Shakspeare's Inheritance (Vol. ix., pp. 75. 154.).—Probably the following extracts from Littleton's Tenures in English, lately perused and amended (1656), may tend to a right understanding of the meaning of inheritance and purchase—if so, you may print them:

"Tenant in fee simple is he which hath lands or tenement to hold to him and his heires for ever: and it is called in Latine feodum simplex; for feodum is called inheritance, and simplex as much to say as lawful or pure, and so feodum simplex is as much to say as lawfull or pure inheritance. For if a man will purchase lands or tenements in fee simple, it behoveth him to have these words in his purchase, To have and to hold unto him and to his heires: for these words (his heires) make the estate of inheritance, Anno 10 Henrici 6. fol. 38.; for if any man purchase lands in these words, To have and to hold to him for ever, or by such words, To have and to hold to him and to his assigns for ever; in these two cases he hath none estate but for terme of life; for that, that he lacketh these words (his heires), which words only make the estate of inheritance in all feoffements and grants."

"And it is to be understood that this word (inheritance) is not only understood where a man hath lands or tenements by descent of heritage, but also every fee simple or fee taile that a man hath by his purchase, may be said inheritance; for that, thus his heires may inherite them. For in a Writ of Right that a man bringeth of land that was of his own purchase, the writ shall say, Quam clamat esse jus et hæreditatem suam, this is to say, which he claimeth to be his right and his inheritance."

"Also purchase is called the possession of lands or tenements that a man hath by his deed or by his agreement, unto which possession he commeth, not by descent of any of his ancestors or of his cosins, but by his own deed."

J. Bell.

Cranbroke, Kent.

Cassock (Vol. ix., pp. 101. 337.).—A note in Whalley's edition of Ben Jonson has the following remark on this word:

"Cassock, in the sense it is here used, is not to be met with in our common dictionaries: it signifies a soldier's loose outward coat, and is taken in that acceptation by the writers of Jonson's times. Thus Shakspeare, in All's Well that Ends Well:

'Half of the which dare not shake the snow from their cassocks.'"

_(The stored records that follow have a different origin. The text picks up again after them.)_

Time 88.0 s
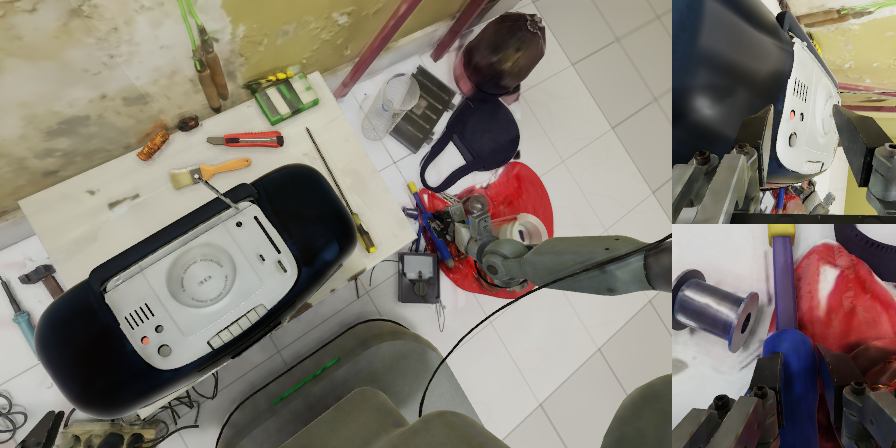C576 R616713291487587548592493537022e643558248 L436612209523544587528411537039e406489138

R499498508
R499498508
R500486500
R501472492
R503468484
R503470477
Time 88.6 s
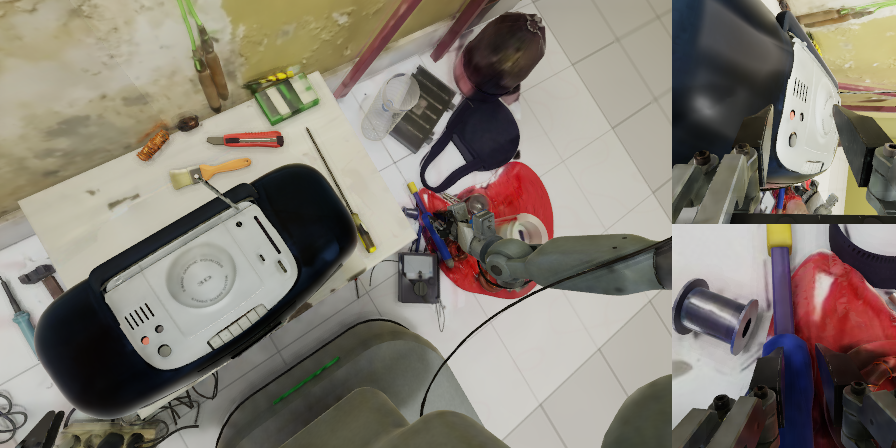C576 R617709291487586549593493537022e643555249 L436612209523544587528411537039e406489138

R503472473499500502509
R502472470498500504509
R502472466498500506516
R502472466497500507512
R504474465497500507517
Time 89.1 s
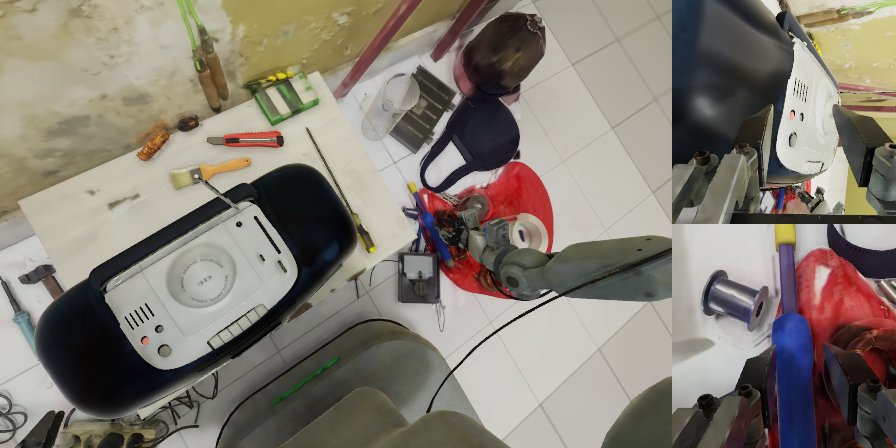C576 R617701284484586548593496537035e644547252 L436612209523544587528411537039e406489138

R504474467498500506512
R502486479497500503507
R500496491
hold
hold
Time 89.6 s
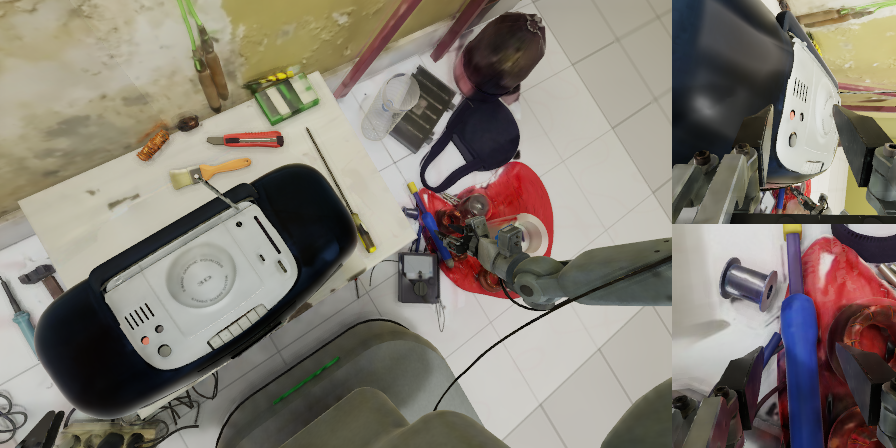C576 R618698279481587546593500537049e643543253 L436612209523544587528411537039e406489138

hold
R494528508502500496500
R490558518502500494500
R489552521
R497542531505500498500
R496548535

This is confirmed in the passage of Jonson, on which the above is a note.

"This small service will bring him clean out of love with the soldier. He will never come within the sign of it, the sight of a cassock."—Every Man in his Humour, Act II. Sc. 5.

The cassock, as well as the gown and band, seem to have been the usual attire of the clergy on all occasions in the last century, as we find from the paintings of Hogarth and the writings of Fielding, &c. When did this custom cease? Can any reader of "N. & Q." supply traditional proof of clergymen appearing thus apparelled in ordinary life?